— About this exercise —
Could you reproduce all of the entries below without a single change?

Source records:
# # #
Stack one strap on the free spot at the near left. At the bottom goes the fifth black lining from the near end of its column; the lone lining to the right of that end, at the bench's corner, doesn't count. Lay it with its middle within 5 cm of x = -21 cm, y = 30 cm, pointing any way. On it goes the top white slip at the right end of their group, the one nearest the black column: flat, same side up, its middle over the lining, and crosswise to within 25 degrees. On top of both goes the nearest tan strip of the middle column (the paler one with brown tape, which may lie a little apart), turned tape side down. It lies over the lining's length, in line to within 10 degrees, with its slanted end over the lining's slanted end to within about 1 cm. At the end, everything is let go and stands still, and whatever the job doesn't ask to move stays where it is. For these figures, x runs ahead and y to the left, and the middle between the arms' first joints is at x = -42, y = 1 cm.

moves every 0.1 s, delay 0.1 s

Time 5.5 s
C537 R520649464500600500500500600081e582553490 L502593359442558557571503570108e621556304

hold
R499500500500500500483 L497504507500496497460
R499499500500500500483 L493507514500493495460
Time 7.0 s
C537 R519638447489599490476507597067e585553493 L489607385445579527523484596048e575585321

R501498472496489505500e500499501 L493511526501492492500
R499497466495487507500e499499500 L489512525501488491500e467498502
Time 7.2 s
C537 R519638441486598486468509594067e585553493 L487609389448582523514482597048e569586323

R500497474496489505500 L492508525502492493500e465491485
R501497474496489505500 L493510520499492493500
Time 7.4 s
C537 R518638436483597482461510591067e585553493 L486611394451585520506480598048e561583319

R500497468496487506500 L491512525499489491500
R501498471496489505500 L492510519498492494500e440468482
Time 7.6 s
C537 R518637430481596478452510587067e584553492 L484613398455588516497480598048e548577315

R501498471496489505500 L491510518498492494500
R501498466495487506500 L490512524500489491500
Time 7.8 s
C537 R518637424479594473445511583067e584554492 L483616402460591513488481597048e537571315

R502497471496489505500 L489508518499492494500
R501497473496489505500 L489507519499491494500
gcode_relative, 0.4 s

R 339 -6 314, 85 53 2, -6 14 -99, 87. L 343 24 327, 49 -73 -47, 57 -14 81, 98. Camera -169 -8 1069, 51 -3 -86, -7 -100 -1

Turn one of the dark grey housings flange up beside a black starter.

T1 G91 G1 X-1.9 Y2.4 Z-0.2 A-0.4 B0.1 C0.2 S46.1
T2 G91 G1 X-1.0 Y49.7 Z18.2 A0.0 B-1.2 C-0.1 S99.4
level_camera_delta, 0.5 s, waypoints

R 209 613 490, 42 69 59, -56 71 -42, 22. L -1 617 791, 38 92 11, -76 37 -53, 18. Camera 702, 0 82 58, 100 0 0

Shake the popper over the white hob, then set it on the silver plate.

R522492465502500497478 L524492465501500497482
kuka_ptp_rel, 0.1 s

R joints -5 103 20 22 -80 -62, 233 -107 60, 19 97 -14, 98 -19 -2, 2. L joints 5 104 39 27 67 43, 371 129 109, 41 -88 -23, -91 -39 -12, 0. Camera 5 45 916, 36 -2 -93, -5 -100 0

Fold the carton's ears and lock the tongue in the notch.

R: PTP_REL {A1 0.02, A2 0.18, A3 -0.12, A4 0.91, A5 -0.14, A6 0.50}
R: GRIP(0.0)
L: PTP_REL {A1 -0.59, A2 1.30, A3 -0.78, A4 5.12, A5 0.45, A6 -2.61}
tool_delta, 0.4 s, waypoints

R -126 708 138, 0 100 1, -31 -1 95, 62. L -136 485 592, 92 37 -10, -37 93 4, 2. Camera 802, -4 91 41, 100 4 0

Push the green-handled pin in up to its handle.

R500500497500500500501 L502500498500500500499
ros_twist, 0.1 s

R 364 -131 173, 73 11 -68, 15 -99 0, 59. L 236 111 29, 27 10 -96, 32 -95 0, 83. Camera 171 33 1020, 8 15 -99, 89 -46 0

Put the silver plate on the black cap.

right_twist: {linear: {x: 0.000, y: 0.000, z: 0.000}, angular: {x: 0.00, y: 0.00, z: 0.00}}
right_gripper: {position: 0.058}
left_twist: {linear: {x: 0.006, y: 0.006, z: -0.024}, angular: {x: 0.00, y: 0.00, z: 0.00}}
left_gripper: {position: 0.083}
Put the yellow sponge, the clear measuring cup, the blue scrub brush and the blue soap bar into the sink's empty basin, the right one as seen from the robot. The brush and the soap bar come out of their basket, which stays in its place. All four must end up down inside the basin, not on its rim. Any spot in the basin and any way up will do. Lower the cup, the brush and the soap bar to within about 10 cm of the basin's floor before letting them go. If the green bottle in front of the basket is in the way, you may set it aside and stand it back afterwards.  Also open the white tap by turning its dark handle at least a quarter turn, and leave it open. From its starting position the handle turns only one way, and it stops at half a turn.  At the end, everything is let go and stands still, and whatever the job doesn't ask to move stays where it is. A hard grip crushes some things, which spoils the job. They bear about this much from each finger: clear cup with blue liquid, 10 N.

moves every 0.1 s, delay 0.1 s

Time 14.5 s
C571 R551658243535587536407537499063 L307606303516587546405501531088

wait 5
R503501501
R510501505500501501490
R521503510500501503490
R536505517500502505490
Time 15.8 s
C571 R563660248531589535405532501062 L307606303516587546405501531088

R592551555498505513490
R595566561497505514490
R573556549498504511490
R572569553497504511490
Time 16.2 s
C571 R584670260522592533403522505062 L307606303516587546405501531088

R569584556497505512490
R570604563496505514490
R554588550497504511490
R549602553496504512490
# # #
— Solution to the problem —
Stack one strap on the free spot at the near left. At the bottom goes the fifth black lining from the near end of its column; the lone lining to the right of that end, at the bench's corner, doesn't count. Lay it with its middle within 5 cm of x = -21 cm, y = 30 cm, pointing any way. On it goes the top white slip at the right end of their group, the one nearest the black column: flat, same side up, its middle over the lining, and crosswise to within 25 degrees. On top of both goes the nearest tan strip of the middle column (the paler one with brown tape, which may lie a little apart), turned tape side down. It lies over the lining's length, in line to within 10 degrees, with its slanted end over the lining's slanted end to within about 1 cm. At the end, everything is let go and stands still, and whatever the job doesn't ask to move stays where it is. For these figures, x runs ahead and y to the left, and the middle between the arms' first joints is at x = -42, y = 1 cm.

moves every 0.1 s, delay 0.1 s

Time 5.5 s
C537 R520649464500600500500500600081e582553490 L502593359442558557571503570108e621556304

hold
R499500500500500500483 L497504507500496497460
R499499500500500500483 L493507514500493495460
Time 7.0 s
C537 R519638447489599490476507597067e585553493 L489607385445579527523484596048e575585321

R501498472496489505500e500499501 L493511526501492492500
R499497466495487507500e499499500 L489512525501488491500e467498502
Time 7.2 s
C537 R519638441486598486468509594067e585553493 L487609389448582523514482597048e569586323

R500497474496489505500 L492508525502492493500e465491485
R501497474496489505500 L493510520499492493500
Time 7.4 s
C537 R518638436483597482461510591067e585553493 L486611394451585520506480598048e561583319

R500497468496487506500 L491512525499489491500
R501498471496489505500 L492510519498492494500e440468482
Time 7.6 s
C537 R518637430481596478452510587067e584553492 L484613398455588516497480598048e548577315

R501498471496489505500 L491510518498492494500
R501498466495487506500 L490512524500489491500
Time 7.8 s
C537 R518637424479594473445511583067e584554492 L483616402460591513488481597048e537571315

R502497471496489505500 L489508518499492494500
R501497473496489505500 L489507519499491494500
gcode_relative, 0.4 s

R 339 -6 314, 85 53 2, -6 14 -99, 87. L 343 24 327, 49 -73 -47, 57 -14 81, 98. Camera -169 -8 1069, 51 -3 -86, -7 -100 -1

Turn one of the dark grey housings flange up beside a black starter.

T1 G91 G1 X-1.9 Y2.4 Z-0.2 A-0.4 B0.1 C0.2 S46.1
T2 G91 G1 X-1.0 Y49.7 Z18.2 A0.0 B-1.2 C-0.1 S99.4
level_camera_delta, 0.5 s, waypoints

R 209 613 490, 42 69 59, -56 71 -42, 22. L -1 617 791, 38 92 11, -76 37 -53, 18. Camera 702, 0 82 58, 100 0 0

Shake the popper over the white hob, then set it on the silver plate.

R522492465502500497478 L524492465501500497482
kuka_ptp_rel, 0.1 s

R joints -5 103 20 22 -80 -62, 233 -107 60, 19 97 -14, 98 -19 -2, 2. L joints 5 104 39 27 67 43, 371 129 109, 41 -88 -23, -91 -39 -12, 0. Camera 5 45 916, 36 -2 -93, -5 -100 0

Fold the carton's ears and lock the tongue in the notch.

R: PTP_REL {A1 0.02, A2 0.18, A3 -0.12, A4 0.91, A5 -0.14, A6 0.50}
R: GRIP(0.0)
L: PTP_REL {A1 -0.59, A2 1.30, A3 -0.78, A4 5.12, A5 0.45, A6 -2.61}
tool_delta, 0.4 s, waypoints

R -126 708 138, 0 100 1, -31 -1 95, 62. L -136 485 592, 92 37 -10, -37 93 4, 2. Camera 802, -4 91 41, 100 4 0

Push the green-handled pin in up to its handle.

R500500497500500500501 L502500498500500500499
ros_twist, 0.1 s

R 364 -131 173, 73 11 -68, 15 -99 0, 59. L 236 111 29, 27 10 -96, 32 -95 0, 83. Camera 171 33 1020, 8 15 -99, 89 -46 0

Put the silver plate on the black cap.

right_twist: {linear: {x: 0.000, y: 0.000, z: 0.000}, angular: {x: 0.00, y: 0.00, z: 0.00}}
right_gripper: {position: 0.058}
left_twist: {linear: {x: 0.006, y: 0.006, z: -0.024}, angular: {x: 0.00, y: 0.00, z: 0.00}}
left_gripper: {position: 0.083}
Put the yellow sponge, the clear measuring cup, the blue scrub brush and the blue soap bar into the sink's empty basin, the right one as seen from the robot. The brush and the soap bar come out of their basket, which stays in its place. All four must end up down inside the basin, not on its rim. Any spot in the basin and any way up will do. Lower the cup, the brush and the soap bar to within about 10 cm of the basin's floor before letting them go. If the green bottle in front of the basket is in the way, you may set it aside and stand it back afterwards.  Also open the white tap by turning its dark handle at least a quarter turn, and leave it open. From its starting position the handle turns only one way, and it stops at half a turn.  At the end, everything is let go and stands still, and whatever the job doesn't ask to move stays where it is. A hard grip crushes some things, which spoils the job. They bear about this much from each finger: clear cup with blue liquid, 10 N.

moves every 0.1 s, delay 0.1 s

Time 14.5 s
C571 R551658243535587536407537499063 L307606303516587546405501531088

wait 5
R503501501
R510501505500501501490
R521503510500501503490
R536505517500502505490
Time 15.8 s
C571 R563660248531589535405532501062 L307606303516587546405501531088

R592551555498505513490
R595566561497505514490
R573556549498504511490
R572569553497504511490
Time 16.2 s
C571 R584670260522592533403522505062 L307606303516587546405501531088

R569584556497505512490
R570604563496505514490
R554588550497504511490
R549602553496504512490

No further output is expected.